Most of the accomplishments on the list have been led by community groups, neighborhood associations, nonprofits. They are the stars, Craig thinks. He envisions his role, government's role, as that of a good basketball point guard: seeing the whole floor, passing it to the open man, giving him a high-five after he dunks.
Most of the bullet points on this five-page summary are the type of things we once referred to as “good government” back before we all got so cynical that we decided there was no such thing.
Speaking of cynicism: There were undoubtedly double helpings of darkness in the offices occupied by Team Suttle following election night. That's only human.
But Craig Howell, more than most, seems to have sped past any post-election grief. He is known around the office as the constant optimist, the guy who will look for the rainbow when everybody else is complaining about the thunderstorm.
He will find a job soon, he tells me. He worked for AmeriCorps and other community groups before joining Suttle's staff. He will stay involved in community service in Omaha, even if he doesn't have as fancy a business card.
And yet he recently found himself going into the guest bedroom at his house, prying open that plastic tub and looking inside.
He read a thank-you note from a young volunteer. The volunteer was thanking Craig for the opportunity to help pick up trash along the Missouri River.
“Think about that,” Craig says.
And that made him think about a group of teenagers in the mayor's leadership class who visited a homeless shelter. They painted a mural. They met kids their own age who didn't have a home, or a closet or any clothes to put in that closet.
The teenagers went home and rifled through their own closets. Unprompted by the Mayor's Office, they went back to the homeless shelter the next week. They brought jeans, sneakers, sweaters.

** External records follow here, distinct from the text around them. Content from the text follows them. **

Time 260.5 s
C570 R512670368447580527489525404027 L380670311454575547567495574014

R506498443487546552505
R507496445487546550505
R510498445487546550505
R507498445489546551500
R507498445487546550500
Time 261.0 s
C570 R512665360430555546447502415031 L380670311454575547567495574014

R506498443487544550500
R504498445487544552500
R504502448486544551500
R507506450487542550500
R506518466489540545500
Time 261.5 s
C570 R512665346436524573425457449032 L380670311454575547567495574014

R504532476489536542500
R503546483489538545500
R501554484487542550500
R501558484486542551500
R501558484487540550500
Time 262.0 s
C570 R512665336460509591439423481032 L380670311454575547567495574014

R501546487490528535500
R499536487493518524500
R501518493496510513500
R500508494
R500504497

And then Craig sat on the floor in his guest bedroom and thought about a call he once got on the day after a snowstorm. It was a Vietnam veteran asking him how much he owed the city. A young man had scooped his walk and disappeared.
That was a Boy Scout, Craig told him. And you don't owe us anything.

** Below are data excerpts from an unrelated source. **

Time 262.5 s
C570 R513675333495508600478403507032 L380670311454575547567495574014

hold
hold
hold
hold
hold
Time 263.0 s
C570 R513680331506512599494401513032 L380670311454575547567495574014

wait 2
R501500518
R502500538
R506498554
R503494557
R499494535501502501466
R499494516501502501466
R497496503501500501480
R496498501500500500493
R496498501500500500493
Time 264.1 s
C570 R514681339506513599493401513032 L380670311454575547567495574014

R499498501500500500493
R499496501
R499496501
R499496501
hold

“I told him, 'You already paid.'”
There was a long pause. And then the Vietnam veteran told him that no one had ever thanked him before.
Craig sat on the floor of his guest bedroom, and he thought about that phone call, and you better believe that at that moment it didn't much matter whether he was a Democrat, a Republican or an independent.
He was an Omahan proud of the work he had done. He was an Omahan sad that this work had ended.